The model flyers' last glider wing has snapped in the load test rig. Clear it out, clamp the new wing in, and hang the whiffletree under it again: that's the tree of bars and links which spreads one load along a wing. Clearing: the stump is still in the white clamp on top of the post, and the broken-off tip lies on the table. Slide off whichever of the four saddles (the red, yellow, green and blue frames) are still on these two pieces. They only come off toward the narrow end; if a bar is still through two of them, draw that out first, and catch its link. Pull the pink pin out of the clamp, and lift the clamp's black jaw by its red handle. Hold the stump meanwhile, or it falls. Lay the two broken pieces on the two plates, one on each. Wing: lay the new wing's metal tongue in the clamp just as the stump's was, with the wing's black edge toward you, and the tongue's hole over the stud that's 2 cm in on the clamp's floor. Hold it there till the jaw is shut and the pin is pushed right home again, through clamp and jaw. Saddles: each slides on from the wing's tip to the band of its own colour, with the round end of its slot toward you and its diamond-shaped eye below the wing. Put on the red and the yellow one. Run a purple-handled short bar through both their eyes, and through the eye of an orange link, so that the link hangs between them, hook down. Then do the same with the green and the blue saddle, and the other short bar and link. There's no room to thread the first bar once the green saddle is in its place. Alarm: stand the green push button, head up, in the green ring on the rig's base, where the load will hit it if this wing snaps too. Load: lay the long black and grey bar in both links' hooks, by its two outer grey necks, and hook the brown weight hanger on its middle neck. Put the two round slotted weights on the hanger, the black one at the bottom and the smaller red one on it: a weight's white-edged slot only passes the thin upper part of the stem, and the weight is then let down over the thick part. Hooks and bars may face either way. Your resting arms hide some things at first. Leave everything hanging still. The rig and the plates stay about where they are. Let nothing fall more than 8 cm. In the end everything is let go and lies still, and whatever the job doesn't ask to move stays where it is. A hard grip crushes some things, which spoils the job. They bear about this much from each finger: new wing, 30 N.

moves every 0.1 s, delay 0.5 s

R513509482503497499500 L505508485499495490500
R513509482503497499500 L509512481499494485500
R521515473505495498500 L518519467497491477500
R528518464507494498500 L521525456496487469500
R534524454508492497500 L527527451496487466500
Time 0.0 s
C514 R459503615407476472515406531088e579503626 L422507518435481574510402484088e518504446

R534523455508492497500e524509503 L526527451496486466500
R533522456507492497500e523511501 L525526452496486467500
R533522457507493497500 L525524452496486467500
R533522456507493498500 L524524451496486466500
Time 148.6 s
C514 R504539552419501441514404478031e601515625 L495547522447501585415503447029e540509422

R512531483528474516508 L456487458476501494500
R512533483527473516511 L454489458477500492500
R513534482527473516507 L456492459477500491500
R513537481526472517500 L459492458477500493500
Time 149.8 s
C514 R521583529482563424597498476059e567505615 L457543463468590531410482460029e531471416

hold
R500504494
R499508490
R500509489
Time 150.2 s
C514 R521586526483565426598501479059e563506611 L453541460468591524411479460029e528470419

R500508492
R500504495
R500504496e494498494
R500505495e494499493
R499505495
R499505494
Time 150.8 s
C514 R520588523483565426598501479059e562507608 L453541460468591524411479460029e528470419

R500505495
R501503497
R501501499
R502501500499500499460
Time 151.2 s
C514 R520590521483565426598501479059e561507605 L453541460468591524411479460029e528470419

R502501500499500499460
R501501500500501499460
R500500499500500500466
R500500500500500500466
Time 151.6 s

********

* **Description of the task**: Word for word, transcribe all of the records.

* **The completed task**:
The model flyers' last glider wing has snapped in the load test rig. Clear it out, clamp the new wing in, and hang the whiffletree under it again: that's the tree of bars and links which spreads one load along a wing. Clearing: the stump is still in the white clamp on top of the post, and the broken-off tip lies on the table. Slide off whichever of the four saddles (the red, yellow, green and blue frames) are still on these two pieces. They only come off toward the narrow end; if a bar is still through two of them, draw that out first, and catch its link. Pull the pink pin out of the clamp, and lift the clamp's black jaw by its red handle. Hold the stump meanwhile, or it falls. Lay the two broken pieces on the two plates, one on each. Wing: lay the new wing's metal tongue in the clamp just as the stump's was, with the wing's black edge toward you, and the tongue's hole over the stud that's 2 cm in on the clamp's floor. Hold it there till the jaw is shut and the pin is pushed right home again, through clamp and jaw. Saddles: each slides on from the wing's tip to the band of its own colour, with the round end of its slot toward you and its diamond-shaped eye below the wing. Put on the red and the yellow one. Run a purple-handled short bar through both their eyes, and through the eye of an orange link, so that the link hangs between them, hook down. Then do the same with the green and the blue saddle, and the other short bar and link. There's no room to thread the first bar once the green saddle is in its place. Alarm: stand the green push button, head up, in the green ring on the rig's base, where the load will hit it if this wing snaps too. Load: lay the long black and grey bar in both links' hooks, by its two outer grey necks, and hook the brown weight hanger on its middle neck. Put the two round slotted weights on the hanger, the black one at the bottom and the smaller red one on it: a weight's white-edged slot only passes the thin upper part of the stem, and the weight is then let down over the thick part. Hooks and bars may face either way. Your resting arms hide some things at first. Leave everything hanging still. The rig and the plates stay about where they are. Let nothing fall more than 8 cm. In the end everything is let go and lies still, and whatever the job doesn't ask to move stays where it is. A hard grip crushes some things, which spoils the job. They bear about this much from each finger: new wing, 30 N.

moves every 0.1 s, delay 0.5 s

R513509482503497499500 L505508485499495490500
R513509482503497499500 L509512481499494485500
R521515473505495498500 L518519467497491477500
R528518464507494498500 L521525456496487469500
R534524454508492497500 L527527451496487466500
Time 0.0 s
C514 R459503615407476472515406531088e579503626 L422507518435481574510402484088e518504446

R534523455508492497500e524509503 L526527451496486466500
R533522456507492497500e523511501 L525526452496486467500
R533522457507493497500 L525524452496486467500
R533522456507493498500 L524524451496486466500
Time 148.6 s
C514 R504539552419501441514404478031e601515625 L495547522447501585415503447029e540509422

R512531483528474516508 L456487458476501494500
R512533483527473516511 L454489458477500492500
R513534482527473516507 L456492459477500491500
R513537481526472517500 L459492458477500493500
Time 149.8 s
C514 R521583529482563424597498476059e567505615 L457543463468590531410482460029e531471416

hold
R500504494
R499508490
R500509489
Time 150.2 s
C514 R521586526483565426598501479059e563506611 L453541460468591524411479460029e528470419

R500508492
R500504495
R500504496e494498494
R500505495e494499493
R499505495
R499505494
Time 150.8 s
C514 R520588523483565426598501479059e562507608 L453541460468591524411479460029e528470419

R500505495
R501503497
R501501499
R502501500499500499460
Time 151.2 s
C514 R520590521483565426598501479059e561507605 L453541460468591524411479460029e528470419

R502501500499500499460
R501501500500501499460
R500500499500500500466
R500500500500500500466
Time 151.6 s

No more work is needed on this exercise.